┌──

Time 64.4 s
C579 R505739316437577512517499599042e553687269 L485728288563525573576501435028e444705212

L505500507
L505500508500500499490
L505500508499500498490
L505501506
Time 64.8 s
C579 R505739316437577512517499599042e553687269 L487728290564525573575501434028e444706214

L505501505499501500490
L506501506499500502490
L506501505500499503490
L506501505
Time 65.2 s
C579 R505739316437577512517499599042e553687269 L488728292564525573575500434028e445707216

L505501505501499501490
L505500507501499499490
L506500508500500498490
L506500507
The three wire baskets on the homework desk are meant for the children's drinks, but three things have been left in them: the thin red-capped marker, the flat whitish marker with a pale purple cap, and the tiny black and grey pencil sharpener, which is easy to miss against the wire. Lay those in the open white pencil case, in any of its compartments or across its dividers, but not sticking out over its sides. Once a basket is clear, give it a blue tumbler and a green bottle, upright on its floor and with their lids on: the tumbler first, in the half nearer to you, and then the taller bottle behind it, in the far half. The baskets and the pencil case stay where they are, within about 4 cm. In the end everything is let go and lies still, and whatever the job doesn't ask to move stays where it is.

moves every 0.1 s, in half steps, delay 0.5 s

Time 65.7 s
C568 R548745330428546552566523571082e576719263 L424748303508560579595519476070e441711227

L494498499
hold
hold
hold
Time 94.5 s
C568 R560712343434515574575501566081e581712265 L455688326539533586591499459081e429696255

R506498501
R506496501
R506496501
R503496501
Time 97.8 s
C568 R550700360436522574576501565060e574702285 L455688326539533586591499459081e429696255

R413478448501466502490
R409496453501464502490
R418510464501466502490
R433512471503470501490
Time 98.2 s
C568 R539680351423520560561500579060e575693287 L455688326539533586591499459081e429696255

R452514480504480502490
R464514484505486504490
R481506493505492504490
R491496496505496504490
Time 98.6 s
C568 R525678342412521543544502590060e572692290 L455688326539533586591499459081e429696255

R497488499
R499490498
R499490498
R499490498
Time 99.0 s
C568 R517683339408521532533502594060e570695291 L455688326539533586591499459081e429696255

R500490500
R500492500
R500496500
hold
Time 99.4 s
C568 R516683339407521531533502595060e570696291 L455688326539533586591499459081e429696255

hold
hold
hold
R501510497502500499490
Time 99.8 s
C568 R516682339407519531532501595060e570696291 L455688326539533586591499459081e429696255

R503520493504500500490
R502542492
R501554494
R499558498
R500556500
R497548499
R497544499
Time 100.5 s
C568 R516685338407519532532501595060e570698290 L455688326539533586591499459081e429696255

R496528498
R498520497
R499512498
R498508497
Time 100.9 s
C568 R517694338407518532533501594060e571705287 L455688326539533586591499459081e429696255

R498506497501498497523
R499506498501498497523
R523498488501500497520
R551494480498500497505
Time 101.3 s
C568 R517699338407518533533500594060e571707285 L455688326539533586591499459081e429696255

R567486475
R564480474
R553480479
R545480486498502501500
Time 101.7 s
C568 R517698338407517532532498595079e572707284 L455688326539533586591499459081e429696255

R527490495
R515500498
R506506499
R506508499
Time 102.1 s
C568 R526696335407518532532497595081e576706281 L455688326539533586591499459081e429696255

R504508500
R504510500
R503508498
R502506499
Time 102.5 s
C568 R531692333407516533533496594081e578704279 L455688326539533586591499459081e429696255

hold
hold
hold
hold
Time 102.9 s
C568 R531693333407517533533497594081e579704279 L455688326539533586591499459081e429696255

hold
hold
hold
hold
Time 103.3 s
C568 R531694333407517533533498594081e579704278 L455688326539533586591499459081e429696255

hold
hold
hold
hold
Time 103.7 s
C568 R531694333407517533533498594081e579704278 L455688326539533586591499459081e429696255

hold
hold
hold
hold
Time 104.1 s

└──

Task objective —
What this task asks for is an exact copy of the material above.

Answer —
Time 64.4 s
C579 R505739316437577512517499599042e553687269 L485728288563525573576501435028e444705212

L505500507
L505500508500500499490
L505500508499500498490
L505501506
Time 64.8 s
C579 R505739316437577512517499599042e553687269 L487728290564525573575501434028e444706214

L505501505499501500490
L506501506499500502490
L506501505500499503490
L506501505
Time 65.2 s
C579 R505739316437577512517499599042e553687269 L488728292564525573575500434028e445707216

L505501505501499501490
L505500507501499499490
L506500508500500498490
L506500507
The three wire baskets on the homework desk are meant for the children's drinks, but three things have been left in them: the thin red-capped marker, the flat whitish marker with a pale purple cap, and the tiny black and grey pencil sharpener, which is easy to miss against the wire. Lay those in the open white pencil case, in any of its compartments or across its dividers, but not sticking out over its sides. Once a basket is clear, give it a blue tumbler and a green bottle, upright on its floor and with their lids on: the tumbler first, in the half nearer to you, and then the taller bottle behind it, in the far half. The baskets and the pencil case stay where they are, within about 4 cm. In the end everything is let go and lies still, and whatever the job doesn't ask to move stays where it is.

moves every 0.1 s, in half steps, delay 0.5 s

Time 65.7 s
C568 R548745330428546552566523571082e576719263 L424748303508560579595519476070e441711227

L494498499
hold
hold
hold
Time 94.5 s
C568 R560712343434515574575501566081e581712265 L455688326539533586591499459081e429696255

R506498501
R506496501
R506496501
R503496501
Time 97.8 s
C568 R550700360436522574576501565060e574702285 L455688326539533586591499459081e429696255

R413478448501466502490
R409496453501464502490
R418510464501466502490
R433512471503470501490
Time 98.2 s
C568 R539680351423520560561500579060e575693287 L455688326539533586591499459081e429696255

R452514480504480502490
R464514484505486504490
R481506493505492504490
R491496496505496504490
Time 98.6 s
C568 R525678342412521543544502590060e572692290 L455688326539533586591499459081e429696255

R497488499
R499490498
R499490498
R499490498
Time 99.0 s
C568 R517683339408521532533502594060e570695291 L455688326539533586591499459081e429696255

R500490500
R500492500
R500496500
hold
Time 99.4 s
C568 R516683339407521531533502595060e570696291 L455688326539533586591499459081e429696255

hold
hold
hold
R501510497502500499490
Time 99.8 s
C568 R516682339407519531532501595060e570696291 L455688326539533586591499459081e429696255

R503520493504500500490
R502542492
R501554494
R499558498
R500556500
R497548499
R497544499
Time 100.5 s
C568 R516685338407519532532501595060e570698290 L455688326539533586591499459081e429696255

R496528498
R498520497
R499512498
R498508497
Time 100.9 s
C568 R517694338407518532533501594060e571705287 L455688326539533586591499459081e429696255

R498506497501498497523
R499506498501498497523
R523498488501500497520
R551494480498500497505
Time 101.3 s
C568 R517699338407518533533500594060e571707285 L455688326539533586591499459081e429696255

R567486475
R564480474
R553480479
R545480486498502501500
Time 101.7 s
C568 R517698338407517532532498595079e572707284 L455688326539533586591499459081e429696255

R527490495
R515500498
R506506499
R506508499
Time 102.1 s
C568 R526696335407518532532497595081e576706281 L455688326539533586591499459081e429696255

R504508500
R504510500
R503508498
R502506499
Time 102.5 s
C568 R531692333407516533533496594081e578704279 L455688326539533586591499459081e429696255

hold
hold
hold
hold
Time 102.9 s
C568 R531693333407517533533497594081e579704279 L455688326539533586591499459081e429696255

hold
hold
hold
hold
Time 103.3 s
C568 R531694333407517533533498594081e579704278 L455688326539533586591499459081e429696255

hold
hold
hold
hold
Time 103.7 s
C568 R531694333407517533533498594081e579704278 L455688326539533586591499459081e429696255

hold
hold
hold
hold
Time 104.1 s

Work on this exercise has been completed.